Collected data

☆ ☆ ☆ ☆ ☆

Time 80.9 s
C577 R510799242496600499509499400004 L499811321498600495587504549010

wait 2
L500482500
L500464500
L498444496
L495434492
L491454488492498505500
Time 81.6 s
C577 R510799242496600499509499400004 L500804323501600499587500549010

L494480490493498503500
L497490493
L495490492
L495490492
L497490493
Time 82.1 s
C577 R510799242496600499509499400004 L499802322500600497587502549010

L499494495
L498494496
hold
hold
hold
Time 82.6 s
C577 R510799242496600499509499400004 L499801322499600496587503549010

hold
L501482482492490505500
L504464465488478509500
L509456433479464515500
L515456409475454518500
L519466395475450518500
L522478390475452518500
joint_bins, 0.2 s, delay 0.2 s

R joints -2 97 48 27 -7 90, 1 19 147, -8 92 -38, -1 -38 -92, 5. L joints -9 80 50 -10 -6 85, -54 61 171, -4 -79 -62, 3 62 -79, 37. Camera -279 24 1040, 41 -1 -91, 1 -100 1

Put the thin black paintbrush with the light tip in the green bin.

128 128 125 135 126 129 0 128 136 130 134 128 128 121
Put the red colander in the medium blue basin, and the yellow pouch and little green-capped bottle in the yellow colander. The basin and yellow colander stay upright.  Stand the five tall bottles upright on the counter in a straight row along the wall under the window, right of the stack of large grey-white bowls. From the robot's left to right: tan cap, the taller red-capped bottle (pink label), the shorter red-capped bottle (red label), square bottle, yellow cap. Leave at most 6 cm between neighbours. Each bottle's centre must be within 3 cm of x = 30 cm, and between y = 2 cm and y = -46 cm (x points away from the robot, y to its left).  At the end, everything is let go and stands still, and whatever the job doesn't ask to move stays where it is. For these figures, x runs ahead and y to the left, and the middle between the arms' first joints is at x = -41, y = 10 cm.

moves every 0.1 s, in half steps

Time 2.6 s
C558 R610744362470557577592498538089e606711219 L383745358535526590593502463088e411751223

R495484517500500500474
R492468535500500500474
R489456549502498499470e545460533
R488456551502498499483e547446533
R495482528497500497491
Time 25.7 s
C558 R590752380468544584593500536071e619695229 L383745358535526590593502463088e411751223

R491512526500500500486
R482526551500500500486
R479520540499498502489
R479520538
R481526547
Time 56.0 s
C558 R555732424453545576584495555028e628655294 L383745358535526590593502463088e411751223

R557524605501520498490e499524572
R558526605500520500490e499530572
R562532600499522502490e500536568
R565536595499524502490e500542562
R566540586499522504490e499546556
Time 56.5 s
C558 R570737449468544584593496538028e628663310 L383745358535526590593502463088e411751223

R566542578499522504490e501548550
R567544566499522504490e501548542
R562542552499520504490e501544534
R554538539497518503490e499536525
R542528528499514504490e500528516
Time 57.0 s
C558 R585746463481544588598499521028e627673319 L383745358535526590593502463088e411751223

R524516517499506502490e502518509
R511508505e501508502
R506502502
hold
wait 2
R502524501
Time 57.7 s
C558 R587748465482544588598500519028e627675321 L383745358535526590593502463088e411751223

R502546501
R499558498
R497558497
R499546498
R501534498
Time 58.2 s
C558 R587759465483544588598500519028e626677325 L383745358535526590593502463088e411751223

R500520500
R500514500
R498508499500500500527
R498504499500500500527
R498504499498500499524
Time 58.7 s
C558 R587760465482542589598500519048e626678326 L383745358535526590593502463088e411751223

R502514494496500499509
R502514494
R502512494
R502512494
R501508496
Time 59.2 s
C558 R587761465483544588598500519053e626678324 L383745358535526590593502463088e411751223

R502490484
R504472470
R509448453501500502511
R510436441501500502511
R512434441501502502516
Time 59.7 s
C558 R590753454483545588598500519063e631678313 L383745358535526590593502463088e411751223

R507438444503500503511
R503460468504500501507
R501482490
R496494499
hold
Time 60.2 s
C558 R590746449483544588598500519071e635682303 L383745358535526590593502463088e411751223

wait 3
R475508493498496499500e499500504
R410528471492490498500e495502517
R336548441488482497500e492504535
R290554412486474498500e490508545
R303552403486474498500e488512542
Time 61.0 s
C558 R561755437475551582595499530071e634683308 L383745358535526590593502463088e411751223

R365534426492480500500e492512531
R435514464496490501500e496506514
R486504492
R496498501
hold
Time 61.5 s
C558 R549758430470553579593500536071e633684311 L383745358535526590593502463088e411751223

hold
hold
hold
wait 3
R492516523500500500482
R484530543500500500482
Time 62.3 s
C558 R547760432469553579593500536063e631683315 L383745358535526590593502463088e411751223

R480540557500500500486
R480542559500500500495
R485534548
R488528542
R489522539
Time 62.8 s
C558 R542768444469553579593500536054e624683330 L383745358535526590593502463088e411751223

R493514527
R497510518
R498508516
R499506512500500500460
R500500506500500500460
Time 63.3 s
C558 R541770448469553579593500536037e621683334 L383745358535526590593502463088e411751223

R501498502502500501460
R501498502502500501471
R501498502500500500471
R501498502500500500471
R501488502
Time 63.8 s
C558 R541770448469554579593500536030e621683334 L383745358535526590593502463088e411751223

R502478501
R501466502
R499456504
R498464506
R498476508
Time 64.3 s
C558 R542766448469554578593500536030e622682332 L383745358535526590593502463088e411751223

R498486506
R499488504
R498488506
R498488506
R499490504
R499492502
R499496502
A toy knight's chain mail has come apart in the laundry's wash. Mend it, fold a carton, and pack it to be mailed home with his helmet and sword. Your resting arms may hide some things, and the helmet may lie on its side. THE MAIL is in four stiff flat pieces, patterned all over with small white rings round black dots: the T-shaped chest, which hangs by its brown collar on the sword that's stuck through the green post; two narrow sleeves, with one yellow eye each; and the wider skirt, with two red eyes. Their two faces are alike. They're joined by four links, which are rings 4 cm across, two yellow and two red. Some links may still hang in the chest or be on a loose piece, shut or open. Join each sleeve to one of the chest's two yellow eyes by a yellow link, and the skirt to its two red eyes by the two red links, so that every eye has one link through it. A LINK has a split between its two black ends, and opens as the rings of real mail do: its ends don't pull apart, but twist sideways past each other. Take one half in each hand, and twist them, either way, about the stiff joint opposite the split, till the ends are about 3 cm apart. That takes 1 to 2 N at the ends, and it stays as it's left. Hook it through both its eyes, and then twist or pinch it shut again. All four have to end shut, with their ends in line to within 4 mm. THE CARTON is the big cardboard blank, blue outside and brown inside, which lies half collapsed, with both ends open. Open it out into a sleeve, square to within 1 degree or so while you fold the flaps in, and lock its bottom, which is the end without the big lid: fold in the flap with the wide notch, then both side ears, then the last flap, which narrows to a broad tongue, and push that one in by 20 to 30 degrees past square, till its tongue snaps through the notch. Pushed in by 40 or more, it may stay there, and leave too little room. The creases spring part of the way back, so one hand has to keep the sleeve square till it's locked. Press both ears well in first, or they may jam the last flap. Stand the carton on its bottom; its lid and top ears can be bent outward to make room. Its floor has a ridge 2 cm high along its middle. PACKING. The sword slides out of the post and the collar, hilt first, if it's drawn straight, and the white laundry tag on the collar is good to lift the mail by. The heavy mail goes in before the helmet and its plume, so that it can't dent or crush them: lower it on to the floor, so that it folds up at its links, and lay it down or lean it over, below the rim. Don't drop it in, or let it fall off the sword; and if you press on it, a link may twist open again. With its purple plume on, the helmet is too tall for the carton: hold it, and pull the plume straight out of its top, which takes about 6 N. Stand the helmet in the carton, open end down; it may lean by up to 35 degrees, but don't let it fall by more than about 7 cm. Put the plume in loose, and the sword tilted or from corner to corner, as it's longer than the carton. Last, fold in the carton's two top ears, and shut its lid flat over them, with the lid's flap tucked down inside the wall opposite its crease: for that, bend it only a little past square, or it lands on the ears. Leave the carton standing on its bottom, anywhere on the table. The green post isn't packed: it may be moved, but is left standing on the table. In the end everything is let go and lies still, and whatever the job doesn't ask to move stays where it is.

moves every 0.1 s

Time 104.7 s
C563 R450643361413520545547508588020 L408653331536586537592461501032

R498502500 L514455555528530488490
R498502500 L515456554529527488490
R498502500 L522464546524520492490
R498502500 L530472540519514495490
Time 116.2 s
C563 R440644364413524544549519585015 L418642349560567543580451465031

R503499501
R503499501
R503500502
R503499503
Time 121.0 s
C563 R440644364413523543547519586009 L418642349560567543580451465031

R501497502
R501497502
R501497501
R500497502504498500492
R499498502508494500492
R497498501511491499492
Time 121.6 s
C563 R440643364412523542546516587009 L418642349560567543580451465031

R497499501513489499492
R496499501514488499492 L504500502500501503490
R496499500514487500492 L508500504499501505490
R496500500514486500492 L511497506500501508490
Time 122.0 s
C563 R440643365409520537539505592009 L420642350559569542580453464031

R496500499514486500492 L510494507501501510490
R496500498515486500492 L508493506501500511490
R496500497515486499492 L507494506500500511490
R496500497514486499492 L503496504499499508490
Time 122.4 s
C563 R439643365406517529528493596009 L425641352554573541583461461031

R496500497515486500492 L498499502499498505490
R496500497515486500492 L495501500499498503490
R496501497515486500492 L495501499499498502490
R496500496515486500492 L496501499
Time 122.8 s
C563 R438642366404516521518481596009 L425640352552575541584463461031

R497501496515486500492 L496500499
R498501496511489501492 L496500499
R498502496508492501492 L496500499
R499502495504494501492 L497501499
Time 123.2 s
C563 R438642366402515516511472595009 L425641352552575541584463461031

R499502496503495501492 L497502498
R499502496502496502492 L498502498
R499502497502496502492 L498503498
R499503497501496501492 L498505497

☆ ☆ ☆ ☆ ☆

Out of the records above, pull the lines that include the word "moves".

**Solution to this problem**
moves every 0.1 s, in half steps
moves every 0.1 s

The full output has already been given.